Eigen solver syntax in dolfin-x

Hello sir,
I am attaching the dolfin code for the same problem as you have asked for it. I have to replicate the same using dolfin-x.

from dolfin import *
import numpy as np
import json
import matplotlib.pyplot as plt
import scipy as sp
%matplotlib inline
mesh = BoxMesh(Point(0.,0.,0.),Point(5,0.6,0.3), 25, 3, 2)
E, nu, rho = (2e11), (0.3), (7850)
mu,lmbda = E/2./(1+nu), E*nu/(1+nu)/(1-2*nu)
def sigma(v):
    dim = v.geometric_dimension()
    return 2.0*mu*eps(v) + lmbda*tr(eps(v))*Identity(dim)
def eps(v):
    return sym(grad(v))
V = VectorFunctionSpace(mesh, 'CG', degree=2)
u = TrialFunction(V)
v = TestFunction(V)
left = CompiledSubDomain("near(x[0], 0) && on_boundary")
bc = DirichletBC(V, Constant((0.,0.,0.)), left)
k_form = inner(sigma(u),eps(v))*dx
m_form = rho*dot(u,v)*dx
K = PETScMatrix()
assemble(k_form, tensor=K)
M = PETScMatrix()
assemble(m_form, tensor=M)
bc.zero(M), bc.apply(K)
eigensolver = SLEPcEigenSolver(K, M)
eigensolver.parameters['problem_type'] = 'gen_hermitian'
eigensolver.parameters['spectral_transform'] = 'shift-and-invert'
eigensolver.parameters['spectral_shift'] = 0.

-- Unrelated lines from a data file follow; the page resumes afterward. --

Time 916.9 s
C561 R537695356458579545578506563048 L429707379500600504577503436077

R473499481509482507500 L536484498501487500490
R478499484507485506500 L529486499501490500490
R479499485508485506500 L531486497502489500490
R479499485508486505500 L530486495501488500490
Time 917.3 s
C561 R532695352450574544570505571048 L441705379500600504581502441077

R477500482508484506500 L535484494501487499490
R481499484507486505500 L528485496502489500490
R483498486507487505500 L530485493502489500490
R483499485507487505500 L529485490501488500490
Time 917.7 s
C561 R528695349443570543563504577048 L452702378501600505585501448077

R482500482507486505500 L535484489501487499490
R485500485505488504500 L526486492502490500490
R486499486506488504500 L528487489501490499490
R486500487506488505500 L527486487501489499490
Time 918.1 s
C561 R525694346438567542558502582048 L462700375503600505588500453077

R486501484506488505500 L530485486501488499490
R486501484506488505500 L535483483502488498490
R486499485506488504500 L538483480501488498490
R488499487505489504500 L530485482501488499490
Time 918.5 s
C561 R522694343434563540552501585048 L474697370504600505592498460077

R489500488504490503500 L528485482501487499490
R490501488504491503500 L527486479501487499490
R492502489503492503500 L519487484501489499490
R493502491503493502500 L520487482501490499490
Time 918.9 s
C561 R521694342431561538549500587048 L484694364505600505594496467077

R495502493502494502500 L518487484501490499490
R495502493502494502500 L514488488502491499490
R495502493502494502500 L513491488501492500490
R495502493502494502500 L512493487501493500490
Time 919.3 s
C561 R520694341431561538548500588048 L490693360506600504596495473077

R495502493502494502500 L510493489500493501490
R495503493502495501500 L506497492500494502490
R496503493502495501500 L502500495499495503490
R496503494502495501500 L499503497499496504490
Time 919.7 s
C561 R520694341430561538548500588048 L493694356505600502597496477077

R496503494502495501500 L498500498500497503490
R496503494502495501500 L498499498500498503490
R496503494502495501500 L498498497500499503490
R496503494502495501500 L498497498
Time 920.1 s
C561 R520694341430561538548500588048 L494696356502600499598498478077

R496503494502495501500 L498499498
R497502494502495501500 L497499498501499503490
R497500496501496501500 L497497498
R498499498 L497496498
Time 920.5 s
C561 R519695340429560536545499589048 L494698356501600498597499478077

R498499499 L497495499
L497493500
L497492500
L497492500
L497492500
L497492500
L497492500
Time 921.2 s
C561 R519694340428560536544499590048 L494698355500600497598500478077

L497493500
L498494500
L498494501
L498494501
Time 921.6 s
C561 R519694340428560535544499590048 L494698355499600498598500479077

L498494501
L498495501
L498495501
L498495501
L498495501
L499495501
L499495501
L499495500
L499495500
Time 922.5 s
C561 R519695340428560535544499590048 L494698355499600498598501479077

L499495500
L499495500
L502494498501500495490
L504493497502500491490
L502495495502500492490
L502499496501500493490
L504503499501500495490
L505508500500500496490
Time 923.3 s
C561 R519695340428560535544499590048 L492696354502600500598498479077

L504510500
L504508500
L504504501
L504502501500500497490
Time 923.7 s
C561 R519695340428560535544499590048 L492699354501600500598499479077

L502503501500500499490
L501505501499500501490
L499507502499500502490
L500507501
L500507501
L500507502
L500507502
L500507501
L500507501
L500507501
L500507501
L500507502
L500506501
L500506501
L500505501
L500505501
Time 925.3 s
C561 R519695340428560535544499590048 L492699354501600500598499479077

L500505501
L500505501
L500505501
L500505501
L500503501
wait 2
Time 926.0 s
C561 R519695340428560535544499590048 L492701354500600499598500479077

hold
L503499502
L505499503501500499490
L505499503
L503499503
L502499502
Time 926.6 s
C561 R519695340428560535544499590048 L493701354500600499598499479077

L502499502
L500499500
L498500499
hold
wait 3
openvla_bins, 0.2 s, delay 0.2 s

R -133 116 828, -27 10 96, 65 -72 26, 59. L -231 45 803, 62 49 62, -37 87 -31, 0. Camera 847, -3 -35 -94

N_eig = 40   # number of eigenvalues
print("Computing {} first eigenvalues...".format(N_eig))
eigensolver.solve(N_eig)


L, B, H = 5., 0.3, 0.6 #Dimensions of the beam
# Exact solution computation
from scipy.optimize import root
from math import cos, cosh
falpha = lambda x: cos(x)*cosh(x)+1
alpha = lambda n: root(falpha, (2*n+1)*pi/2.)['x'][0]
file_results = XDMFFile("modal_analysis.xdmf")
file_results.parameters["flush_output"] = True
file_results.parameters["functions_share_mesh"] = True

# Extraction
eig_v = []
eig_l = []
for i in range(N_eig):
    # Extract eigenpair
    r, c, rx, cx = eigensolver.get_eigenpair(i)

    # 3D eigenfrequency
    freq_3D = sqrt(r)/2/pi

    # Beam eigenfrequency
    if i % 2 == 0: # exact solution should correspond to weak axis bending
        I_bend = H*B**3/12.
    else:          #exact solution should correspond to strong axis bending
        I_bend = B*H**3/12.
    freq_beam = alpha(i/2)**2*sqrt(E*I_bend/(rho*B*H*L**4))/2/pi

    print("Solid FE: {0:8.5f} [Hz]   Beam theory: {1:8.5f} [Hz]".format(freq_3D, freq_beam))
    
    
    # Initialize function and assign eigenvector
    eigenmode = Function(V,name="Eigenvector "+str(i))
    eigenmode.vector()[:] = rx
    file_results.write(eigenmode, 0)
    eig_l.append(freq_3D)
    eig_v.append(rx)

The results are:

Computing 40 first eigenvalues...
Solid FE:  9.83051 [Hz]   Beam theory:  9.78457 [Hz]
Solid FE: 19.45146 [Hz]   Beam theory: 19.56914 [Hz]
Solid FE: 60.61639 [Hz]   Beam theory: 61.31884 [Hz]
Solid FE: 114.64296 [Hz]   Beam theory: 122.63769 [Hz]
Solid FE: 118.82391 [Hz]   Beam theory: 171.69454 [Hz]
Solid FE: 165.68699 [Hz]   Beam theory: 343.38908 [Hz]